In other books where the hero is a famous person, I've never really "gotten" why it was so rough to be in their shoes. I usually think, yes it sucks that they are being chased around by the press and that they have to live under a microscope, but really, wasn't that what they signed up for when they decided to become celebrities? With Graham though I could understand how he was feeling and why he was feeling this way. The fame just sort of snuck up on him all of a sudden. One thing led to another and suddenly, sort of without warning he was famous-- and lonely and isolated. I really felt for him. 


Ellie...well I felt for her as well, but not as much as Graham. I understand the "secret" bad idea, and why she felt she had to keep it a secret, but it got old for me pretty quick. After her first angst filled decision to back away from Graham and his fame for personal reasons I was behind her, but when she kept doing it, again and again, it got old. 
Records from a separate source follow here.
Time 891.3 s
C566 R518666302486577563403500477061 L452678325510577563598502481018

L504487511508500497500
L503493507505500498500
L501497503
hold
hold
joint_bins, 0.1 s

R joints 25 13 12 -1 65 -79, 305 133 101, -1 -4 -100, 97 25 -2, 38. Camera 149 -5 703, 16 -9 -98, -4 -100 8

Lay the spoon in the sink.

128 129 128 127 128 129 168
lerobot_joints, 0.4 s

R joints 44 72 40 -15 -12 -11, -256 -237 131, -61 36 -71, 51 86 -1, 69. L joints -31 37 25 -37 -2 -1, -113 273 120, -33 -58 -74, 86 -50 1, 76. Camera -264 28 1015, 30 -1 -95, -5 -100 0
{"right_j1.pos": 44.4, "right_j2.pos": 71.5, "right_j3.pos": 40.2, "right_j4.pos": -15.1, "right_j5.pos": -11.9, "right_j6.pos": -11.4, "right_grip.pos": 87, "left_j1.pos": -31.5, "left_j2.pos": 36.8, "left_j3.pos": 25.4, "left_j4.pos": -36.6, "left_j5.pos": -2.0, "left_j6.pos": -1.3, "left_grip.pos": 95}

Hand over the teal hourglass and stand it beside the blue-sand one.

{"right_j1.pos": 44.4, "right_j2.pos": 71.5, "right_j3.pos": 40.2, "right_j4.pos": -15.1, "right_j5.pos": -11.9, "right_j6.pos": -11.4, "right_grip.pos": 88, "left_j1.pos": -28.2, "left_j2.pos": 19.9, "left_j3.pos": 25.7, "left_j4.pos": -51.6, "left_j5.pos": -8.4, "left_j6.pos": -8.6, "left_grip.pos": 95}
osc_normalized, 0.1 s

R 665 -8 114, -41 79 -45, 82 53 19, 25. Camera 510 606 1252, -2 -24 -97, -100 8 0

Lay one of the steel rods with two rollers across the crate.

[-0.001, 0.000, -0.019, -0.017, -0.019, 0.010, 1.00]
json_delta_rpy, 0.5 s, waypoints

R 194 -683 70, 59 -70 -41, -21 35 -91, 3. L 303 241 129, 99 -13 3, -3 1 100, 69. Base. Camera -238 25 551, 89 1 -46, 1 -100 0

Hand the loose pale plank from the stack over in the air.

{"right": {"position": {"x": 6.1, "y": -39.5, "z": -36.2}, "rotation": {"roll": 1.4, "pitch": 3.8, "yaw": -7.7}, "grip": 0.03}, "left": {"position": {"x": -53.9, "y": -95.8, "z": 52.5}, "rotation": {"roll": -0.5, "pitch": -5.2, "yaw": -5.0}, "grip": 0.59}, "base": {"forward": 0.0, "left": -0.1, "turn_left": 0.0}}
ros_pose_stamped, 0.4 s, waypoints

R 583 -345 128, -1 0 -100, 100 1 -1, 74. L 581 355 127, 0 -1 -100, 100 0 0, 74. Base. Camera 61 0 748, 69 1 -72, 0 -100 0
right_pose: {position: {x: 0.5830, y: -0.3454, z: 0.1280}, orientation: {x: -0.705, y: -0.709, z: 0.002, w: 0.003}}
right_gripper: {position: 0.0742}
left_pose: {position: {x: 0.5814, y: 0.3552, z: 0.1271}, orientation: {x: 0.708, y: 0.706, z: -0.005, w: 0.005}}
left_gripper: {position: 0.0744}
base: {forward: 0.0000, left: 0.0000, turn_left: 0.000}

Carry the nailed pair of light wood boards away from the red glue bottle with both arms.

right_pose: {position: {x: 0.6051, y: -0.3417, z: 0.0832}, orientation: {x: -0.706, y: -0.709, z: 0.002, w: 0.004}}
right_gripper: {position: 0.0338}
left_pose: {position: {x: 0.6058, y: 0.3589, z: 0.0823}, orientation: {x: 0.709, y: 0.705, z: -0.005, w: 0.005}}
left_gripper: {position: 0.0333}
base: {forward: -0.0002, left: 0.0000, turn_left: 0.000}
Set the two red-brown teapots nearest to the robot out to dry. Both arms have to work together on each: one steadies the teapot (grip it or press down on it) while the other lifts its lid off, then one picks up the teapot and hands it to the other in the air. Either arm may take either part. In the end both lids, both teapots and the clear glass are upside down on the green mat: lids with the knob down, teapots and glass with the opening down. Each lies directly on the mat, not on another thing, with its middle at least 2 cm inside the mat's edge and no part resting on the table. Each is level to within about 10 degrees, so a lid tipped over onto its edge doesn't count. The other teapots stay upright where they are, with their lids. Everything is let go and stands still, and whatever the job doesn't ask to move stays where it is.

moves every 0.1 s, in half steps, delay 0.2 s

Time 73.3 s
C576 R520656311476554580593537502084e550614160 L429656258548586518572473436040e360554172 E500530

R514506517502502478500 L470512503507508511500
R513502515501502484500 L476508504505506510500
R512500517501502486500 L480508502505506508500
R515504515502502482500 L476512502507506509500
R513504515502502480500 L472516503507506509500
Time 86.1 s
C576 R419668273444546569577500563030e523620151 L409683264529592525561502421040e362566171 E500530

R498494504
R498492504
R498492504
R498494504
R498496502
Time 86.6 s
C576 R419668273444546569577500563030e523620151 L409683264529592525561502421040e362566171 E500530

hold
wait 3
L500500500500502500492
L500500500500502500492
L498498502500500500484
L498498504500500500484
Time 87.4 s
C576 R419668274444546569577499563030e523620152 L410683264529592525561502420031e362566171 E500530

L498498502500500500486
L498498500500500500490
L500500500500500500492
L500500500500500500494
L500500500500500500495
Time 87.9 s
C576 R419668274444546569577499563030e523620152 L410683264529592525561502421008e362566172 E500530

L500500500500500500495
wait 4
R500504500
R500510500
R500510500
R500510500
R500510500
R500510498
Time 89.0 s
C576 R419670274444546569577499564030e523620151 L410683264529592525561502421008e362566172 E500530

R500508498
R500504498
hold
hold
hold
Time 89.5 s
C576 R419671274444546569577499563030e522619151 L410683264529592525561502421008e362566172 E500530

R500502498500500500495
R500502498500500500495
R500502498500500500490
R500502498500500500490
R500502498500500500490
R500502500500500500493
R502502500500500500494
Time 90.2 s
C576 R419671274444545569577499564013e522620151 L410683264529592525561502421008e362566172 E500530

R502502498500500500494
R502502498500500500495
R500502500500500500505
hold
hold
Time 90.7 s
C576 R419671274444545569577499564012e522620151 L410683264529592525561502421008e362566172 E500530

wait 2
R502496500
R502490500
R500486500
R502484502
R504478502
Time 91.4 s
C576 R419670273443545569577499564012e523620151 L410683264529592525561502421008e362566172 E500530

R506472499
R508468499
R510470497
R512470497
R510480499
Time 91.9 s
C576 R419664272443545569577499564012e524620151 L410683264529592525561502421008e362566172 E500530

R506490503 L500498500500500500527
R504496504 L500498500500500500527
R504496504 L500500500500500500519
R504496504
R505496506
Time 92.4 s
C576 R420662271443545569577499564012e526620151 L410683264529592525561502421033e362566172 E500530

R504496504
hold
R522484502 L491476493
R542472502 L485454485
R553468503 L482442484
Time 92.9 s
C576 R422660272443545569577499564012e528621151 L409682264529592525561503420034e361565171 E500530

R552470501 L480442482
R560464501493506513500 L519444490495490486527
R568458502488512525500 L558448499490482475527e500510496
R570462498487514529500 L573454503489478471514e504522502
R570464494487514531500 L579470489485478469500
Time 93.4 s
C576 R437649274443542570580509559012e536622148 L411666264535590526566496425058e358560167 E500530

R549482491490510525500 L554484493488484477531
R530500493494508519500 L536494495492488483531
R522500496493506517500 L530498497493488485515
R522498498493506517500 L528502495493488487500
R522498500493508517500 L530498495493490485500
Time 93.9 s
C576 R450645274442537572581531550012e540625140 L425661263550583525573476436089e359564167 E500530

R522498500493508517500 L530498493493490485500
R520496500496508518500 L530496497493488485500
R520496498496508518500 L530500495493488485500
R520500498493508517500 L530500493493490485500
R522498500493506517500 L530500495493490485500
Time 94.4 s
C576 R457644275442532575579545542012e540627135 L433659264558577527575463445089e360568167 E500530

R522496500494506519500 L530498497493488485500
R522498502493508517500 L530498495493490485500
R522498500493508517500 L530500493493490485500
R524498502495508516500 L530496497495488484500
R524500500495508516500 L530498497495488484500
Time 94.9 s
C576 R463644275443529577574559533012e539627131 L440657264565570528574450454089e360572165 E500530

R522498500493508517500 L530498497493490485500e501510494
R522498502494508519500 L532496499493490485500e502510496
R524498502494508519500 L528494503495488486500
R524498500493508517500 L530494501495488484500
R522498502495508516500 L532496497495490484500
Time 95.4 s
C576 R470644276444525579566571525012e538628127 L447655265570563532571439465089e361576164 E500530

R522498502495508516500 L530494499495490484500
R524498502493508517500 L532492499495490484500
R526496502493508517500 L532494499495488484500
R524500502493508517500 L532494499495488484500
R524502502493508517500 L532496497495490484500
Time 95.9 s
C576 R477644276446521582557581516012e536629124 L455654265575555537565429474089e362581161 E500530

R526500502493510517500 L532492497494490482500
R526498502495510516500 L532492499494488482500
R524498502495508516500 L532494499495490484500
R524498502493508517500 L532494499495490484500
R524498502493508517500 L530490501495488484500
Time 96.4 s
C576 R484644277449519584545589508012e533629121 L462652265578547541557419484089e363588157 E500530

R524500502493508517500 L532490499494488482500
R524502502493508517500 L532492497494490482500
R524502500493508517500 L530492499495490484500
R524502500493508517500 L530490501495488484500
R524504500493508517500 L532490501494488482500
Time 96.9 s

The reason that this book got demoted from a five-star read to a three point five star was that even though Graham and Ellie came to really understand each other by the end and got their happily ever of a sort, but I didn't really feel it. There was something lacking the whole last half of the book with regard to their connection. After their first encounter and all their emails, I was expecting them not to be so typically teen-angsty, all muddled in their own emotions. In the last half of the book, they kept finding reason after reason why they couldn't see each other and had to keep rushing off to deal with other things in their lives. The things they were dealing with, especially Ellie, were no doubt important, but it seemed to detract rather than add to the central plot which was the story between Ellie and Graham. I guess I got the rationale for why the author included these things, but it wasn't the direction that I thought the story should go in. It stopped being the happy little love story and tried to go in a different direction-- one that I just wasn't feeling.


Just the same it was a pleasant little read and I recommend it.